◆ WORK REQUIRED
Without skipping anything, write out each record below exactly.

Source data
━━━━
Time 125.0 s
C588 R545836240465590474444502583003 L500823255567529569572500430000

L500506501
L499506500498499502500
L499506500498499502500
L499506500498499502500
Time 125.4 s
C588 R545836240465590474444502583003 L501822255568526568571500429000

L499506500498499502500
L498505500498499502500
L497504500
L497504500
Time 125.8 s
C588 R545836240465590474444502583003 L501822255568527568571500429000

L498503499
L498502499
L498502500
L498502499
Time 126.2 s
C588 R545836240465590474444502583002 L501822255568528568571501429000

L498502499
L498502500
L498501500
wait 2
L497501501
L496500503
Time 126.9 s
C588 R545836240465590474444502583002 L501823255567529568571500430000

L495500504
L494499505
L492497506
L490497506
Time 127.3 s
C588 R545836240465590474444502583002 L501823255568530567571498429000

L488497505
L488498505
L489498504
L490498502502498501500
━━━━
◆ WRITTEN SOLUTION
Time 125.0 s
C588 R545836240465590474444502583003 L500823255567529569572500430000

L500506501
L499506500498499502500
L499506500498499502500
L499506500498499502500
Time 125.4 s
C588 R545836240465590474444502583003 L501822255568526568571500429000

L499506500498499502500
L498505500498499502500
L497504500
L497504500
Time 125.8 s
C588 R545836240465590474444502583003 L501822255568527568571500429000

L498503499
L498502499
L498502500
L498502499
Time 126.2 s
C588 R545836240465590474444502583002 L501822255568528568571501429000

L498502499
L498502500
L498501500
wait 2
L497501501
L496500503
Time 126.9 s
C588 R545836240465590474444502583002 L501823255567529568571500430000

L495500504
L494499505
L492497506
L490497506
Time 127.3 s
C588 R545836240465590474444502583002 L501823255568530567571498429000

L488497505
L488498505
L489498504
L490498502502498501500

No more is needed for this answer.